Our inclusion of studies from Taiwan is debatable, given its relatively high GDP but official status as part of China, which, although classified as ‘upper middle’ since 2012, is still a developing country. This, and our need to drop country restrictions from the search strategy due to labeling effects (eg, Zanzibar vs Tanzania), indicates taxonomic and socio–political challenges for systematic reviews of global research that warrant further methodological study.
Overall, the quality of studies included in the review was moderate, highlighting the importance of improving the methodological rigor of future research. For randomised trials, there is need for allocation concealment and adequate blinding of outcomes, while the quality of observational studies will be improved through prospective–designs and adjustment for confounding variables.
Departure from protocol
World Bank Country Classification [25] was used instead of United Nations Human Development Index, due to our focus on income level rather than other aspects of development. The outcomes remain unchanged.

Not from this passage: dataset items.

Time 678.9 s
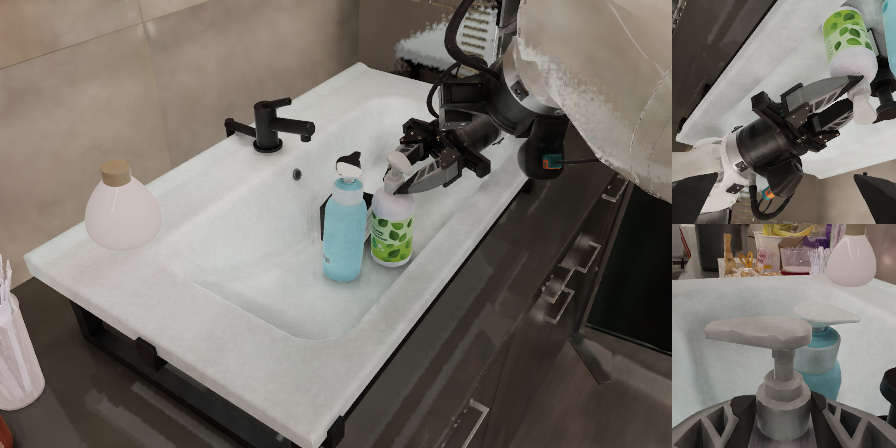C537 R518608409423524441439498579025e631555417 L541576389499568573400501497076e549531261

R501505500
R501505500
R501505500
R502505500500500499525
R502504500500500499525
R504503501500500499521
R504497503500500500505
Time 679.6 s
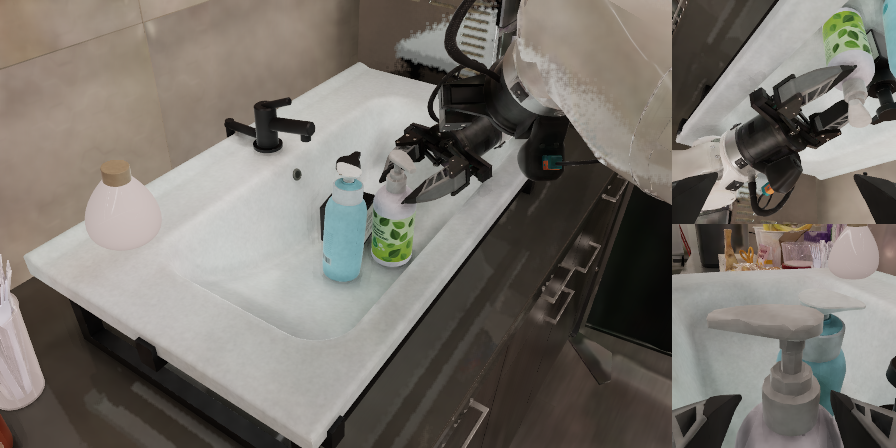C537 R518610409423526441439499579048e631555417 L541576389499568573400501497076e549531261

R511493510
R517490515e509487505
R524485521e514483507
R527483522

There is a growing body of research indicating the potential of mHealth interventions for improving MNCH in LMIC, but overall the available evidence is weak and the results, in most cases, are too inconsistent to enable robust conclusions to be drawn about impacts on patient health outcomes. However supportive evidence exists with respect to the use of SMS/cell phones for improving infant feeding. Further research, using rigorous methodologies, is needed to better establish the effectiveness of mHealth interventions in MNCH initiatives in LMIC. In particular, trials with quantifiable economic, clinical and long–term patient–centred health outcomes are warranted. A number of in–progress trials are set to supplement this literature, while new research investments hold great promise for the development and evaluation of mHealth innovations for MNCH and other health priorities [49]. As low–cost smartphones begin to penetrate in these regions, a new generation of mobile Apps is now emerging, which will also require evidence–based methods to establish their safety, efficacy and societal impacts [15,50]. Innovative methods of integrating real–time evaluation into these deployments will also be essential if the potential evidence to be gained from them is to be effectively captured.

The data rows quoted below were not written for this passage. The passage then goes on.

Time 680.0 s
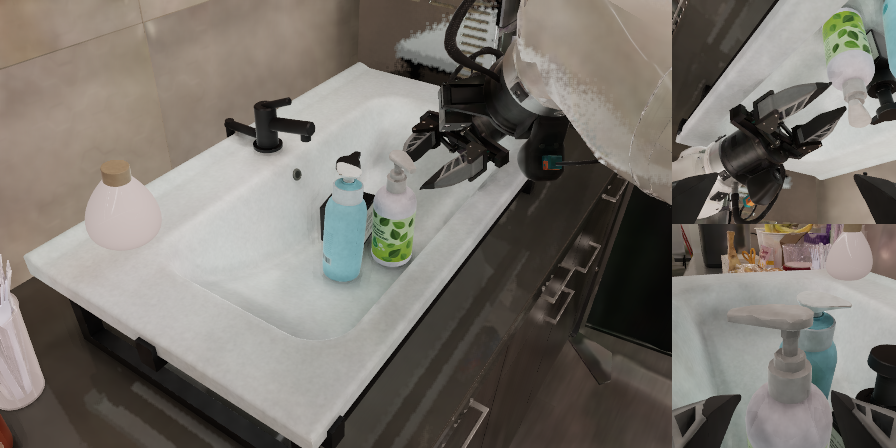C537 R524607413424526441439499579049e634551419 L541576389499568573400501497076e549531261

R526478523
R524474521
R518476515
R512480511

Our experience of engaging with this literature during the review also supports the common assertion that mHealth research projects are typically under–theorised, poorly specified and vaguely described. This creates challenges for effective evidence synthesis, risks unintended consequences that cannot be explained, makes replication and scaling difficult and hinders the effective translation of research to practice. We recommend that mHealth researchers, sponsors, and publishers prioritise the transparent reporting of interventions in terms of their aims, contexts, modes of delivery and presumed mechanisms of impact. Although anecdotal evidence of the benefits of mHealth for MNCH in LMIC is compelling, without this level of specification it will be difficult to develop robust evidence–based recommendations for policymakers and planners wishing to make informed choices about mHealth investments in these regions.